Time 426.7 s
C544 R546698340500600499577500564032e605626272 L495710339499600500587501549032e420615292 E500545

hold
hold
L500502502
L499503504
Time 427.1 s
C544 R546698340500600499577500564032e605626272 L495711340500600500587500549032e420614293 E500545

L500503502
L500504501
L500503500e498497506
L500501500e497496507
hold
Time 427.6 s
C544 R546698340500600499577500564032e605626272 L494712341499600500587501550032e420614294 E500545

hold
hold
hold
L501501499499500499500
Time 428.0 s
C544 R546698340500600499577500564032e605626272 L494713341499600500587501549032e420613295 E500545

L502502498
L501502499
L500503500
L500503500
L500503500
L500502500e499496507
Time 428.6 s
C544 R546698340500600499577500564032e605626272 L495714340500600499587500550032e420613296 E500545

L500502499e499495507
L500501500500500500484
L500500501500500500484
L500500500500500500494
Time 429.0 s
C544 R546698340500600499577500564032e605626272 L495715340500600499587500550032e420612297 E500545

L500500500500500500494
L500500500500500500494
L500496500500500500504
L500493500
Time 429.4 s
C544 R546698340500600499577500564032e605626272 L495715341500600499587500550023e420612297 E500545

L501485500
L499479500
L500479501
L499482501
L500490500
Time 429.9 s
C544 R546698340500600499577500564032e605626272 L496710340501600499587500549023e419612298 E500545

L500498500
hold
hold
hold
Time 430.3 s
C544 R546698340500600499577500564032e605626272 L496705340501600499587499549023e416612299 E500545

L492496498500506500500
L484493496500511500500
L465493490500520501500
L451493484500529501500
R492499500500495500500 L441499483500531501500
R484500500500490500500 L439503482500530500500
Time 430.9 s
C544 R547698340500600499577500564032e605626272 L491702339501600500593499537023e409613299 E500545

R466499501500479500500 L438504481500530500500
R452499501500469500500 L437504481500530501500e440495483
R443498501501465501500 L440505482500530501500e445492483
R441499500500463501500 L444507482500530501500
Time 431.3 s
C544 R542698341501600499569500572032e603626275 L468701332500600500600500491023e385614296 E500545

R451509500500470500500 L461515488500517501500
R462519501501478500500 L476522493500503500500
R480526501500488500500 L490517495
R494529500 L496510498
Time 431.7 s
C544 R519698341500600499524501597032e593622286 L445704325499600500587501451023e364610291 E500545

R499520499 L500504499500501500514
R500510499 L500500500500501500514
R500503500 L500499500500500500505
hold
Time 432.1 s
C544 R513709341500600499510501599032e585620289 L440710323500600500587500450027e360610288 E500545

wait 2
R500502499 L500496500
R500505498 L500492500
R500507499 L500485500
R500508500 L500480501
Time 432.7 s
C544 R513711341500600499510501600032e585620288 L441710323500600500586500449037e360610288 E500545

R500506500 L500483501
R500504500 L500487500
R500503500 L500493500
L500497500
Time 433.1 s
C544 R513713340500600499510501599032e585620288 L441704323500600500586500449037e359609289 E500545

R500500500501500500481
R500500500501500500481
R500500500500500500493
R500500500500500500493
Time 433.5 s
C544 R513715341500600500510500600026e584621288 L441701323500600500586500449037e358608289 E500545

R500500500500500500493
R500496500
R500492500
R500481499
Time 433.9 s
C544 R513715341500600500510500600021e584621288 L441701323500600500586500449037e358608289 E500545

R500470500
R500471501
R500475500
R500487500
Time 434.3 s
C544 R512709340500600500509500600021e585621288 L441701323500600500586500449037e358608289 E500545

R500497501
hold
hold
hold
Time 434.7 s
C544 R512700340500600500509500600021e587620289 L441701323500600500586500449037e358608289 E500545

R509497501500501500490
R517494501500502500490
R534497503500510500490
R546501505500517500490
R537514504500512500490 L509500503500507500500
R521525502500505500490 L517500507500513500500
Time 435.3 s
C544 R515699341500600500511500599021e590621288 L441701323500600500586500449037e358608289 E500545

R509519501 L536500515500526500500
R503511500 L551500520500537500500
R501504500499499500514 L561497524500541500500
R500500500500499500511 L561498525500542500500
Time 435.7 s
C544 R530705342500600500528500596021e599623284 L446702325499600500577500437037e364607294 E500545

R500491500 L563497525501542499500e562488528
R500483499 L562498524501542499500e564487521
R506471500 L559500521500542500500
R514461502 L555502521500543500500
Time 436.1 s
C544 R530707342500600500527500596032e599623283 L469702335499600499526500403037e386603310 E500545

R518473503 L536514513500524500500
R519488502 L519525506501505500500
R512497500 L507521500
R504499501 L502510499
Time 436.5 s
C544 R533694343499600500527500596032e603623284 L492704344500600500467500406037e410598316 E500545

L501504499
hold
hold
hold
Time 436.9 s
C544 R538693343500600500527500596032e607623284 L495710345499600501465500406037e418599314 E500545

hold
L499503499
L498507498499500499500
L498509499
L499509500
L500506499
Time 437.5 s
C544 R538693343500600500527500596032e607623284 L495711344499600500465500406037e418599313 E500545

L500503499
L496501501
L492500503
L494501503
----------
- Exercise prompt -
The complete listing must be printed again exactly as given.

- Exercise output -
Time 426.7 s
C544 R546698340500600499577500564032e605626272 L495710339499600500587501549032e420615292 E500545

hold
hold
L500502502
L499503504
Time 427.1 s
C544 R546698340500600499577500564032e605626272 L495711340500600500587500549032e420614293 E500545

L500503502
L500504501
L500503500e498497506
L500501500e497496507
hold
Time 427.6 s
C544 R546698340500600499577500564032e605626272 L494712341499600500587501550032e420614294 E500545

hold
hold
hold
L501501499499500499500
Time 428.0 s
C544 R546698340500600499577500564032e605626272 L494713341499600500587501549032e420613295 E500545

L502502498
L501502499
L500503500
L500503500
L500503500
L500502500e499496507
Time 428.6 s
C544 R546698340500600499577500564032e605626272 L495714340500600499587500550032e420613296 E500545

L500502499e499495507
L500501500500500500484
L500500501500500500484
L500500500500500500494
Time 429.0 s
C544 R546698340500600499577500564032e605626272 L495715340500600499587500550032e420612297 E500545

L500500500500500500494
L500500500500500500494
L500496500500500500504
L500493500
Time 429.4 s
C544 R546698340500600499577500564032e605626272 L495715341500600499587500550023e420612297 E500545

L501485500
L499479500
L500479501
L499482501
L500490500
Time 429.9 s
C544 R546698340500600499577500564032e605626272 L496710340501600499587500549023e419612298 E500545

L500498500
hold
hold
hold
Time 430.3 s
C544 R546698340500600499577500564032e605626272 L496705340501600499587499549023e416612299 E500545

L492496498500506500500
L484493496500511500500
L465493490500520501500
L451493484500529501500
R492499500500495500500 L441499483500531501500
R484500500500490500500 L439503482500530500500
Time 430.9 s
C544 R547698340500600499577500564032e605626272 L491702339501600500593499537023e409613299 E500545

R466499501500479500500 L438504481500530500500
R452499501500469500500 L437504481500530501500e440495483
R443498501501465501500 L440505482500530501500e445492483
R441499500500463501500 L444507482500530501500
Time 431.3 s
C544 R542698341501600499569500572032e603626275 L468701332500600500600500491023e385614296 E500545

R451509500500470500500 L461515488500517501500
R462519501501478500500 L476522493500503500500
R480526501500488500500 L490517495
R494529500 L496510498
Time 431.7 s
C544 R519698341500600499524501597032e593622286 L445704325499600500587501451023e364610291 E500545

R499520499 L500504499500501500514
R500510499 L500500500500501500514
R500503500 L500499500500500500505
hold
Time 432.1 s
C544 R513709341500600499510501599032e585620289 L440710323500600500587500450027e360610288 E500545

wait 2
R500502499 L500496500
R500505498 L500492500
R500507499 L500485500
R500508500 L500480501
Time 432.7 s
C544 R513711341500600499510501600032e585620288 L441710323500600500586500449037e360610288 E500545

R500506500 L500483501
R500504500 L500487500
R500503500 L500493500
L500497500
Time 433.1 s
C544 R513713340500600499510501599032e585620288 L441704323500600500586500449037e359609289 E500545

R500500500501500500481
R500500500501500500481
R500500500500500500493
R500500500500500500493
Time 433.5 s
C544 R513715341500600500510500600026e584621288 L441701323500600500586500449037e358608289 E500545

R500500500500500500493
R500496500
R500492500
R500481499
Time 433.9 s
C544 R513715341500600500510500600021e584621288 L441701323500600500586500449037e358608289 E500545

R500470500
R500471501
R500475500
R500487500
Time 434.3 s
C544 R512709340500600500509500600021e585621288 L441701323500600500586500449037e358608289 E500545

R500497501
hold
hold
hold
Time 434.7 s
C544 R512700340500600500509500600021e587620289 L441701323500600500586500449037e358608289 E500545

R509497501500501500490
R517494501500502500490
R534497503500510500490
R546501505500517500490
R537514504500512500490 L509500503500507500500
R521525502500505500490 L517500507500513500500
Time 435.3 s
C544 R515699341500600500511500599021e590621288 L441701323500600500586500449037e358608289 E500545

R509519501 L536500515500526500500
R503511500 L551500520500537500500
R501504500499499500514 L561497524500541500500
R500500500500499500511 L561498525500542500500
Time 435.7 s
C544 R530705342500600500528500596021e599623284 L446702325499600500577500437037e364607294 E500545

R500491500 L563497525501542499500e562488528
R500483499 L562498524501542499500e564487521
R506471500 L559500521500542500500
R514461502 L555502521500543500500
Time 436.1 s
C544 R530707342500600500527500596032e599623283 L469702335499600499526500403037e386603310 E500545

R518473503 L536514513500524500500
R519488502 L519525506501505500500
R512497500 L507521500
R504499501 L502510499
Time 436.5 s
C544 R533694343499600500527500596032e603623284 L492704344500600500467500406037e410598316 E500545

L501504499
hold
hold
hold
Time 436.9 s
C544 R538693343500600500527500596032e607623284 L495710345499600501465500406037e418599314 E500545

hold
L499503499
L498507498499500499500
L498509499
L499509500
L500506499
Time 437.5 s
C544 R538693343500600500527500596032e607623284 L495711344499600500465500406037e418599313 E500545

L500503499
L496501501
L492500503
L494501503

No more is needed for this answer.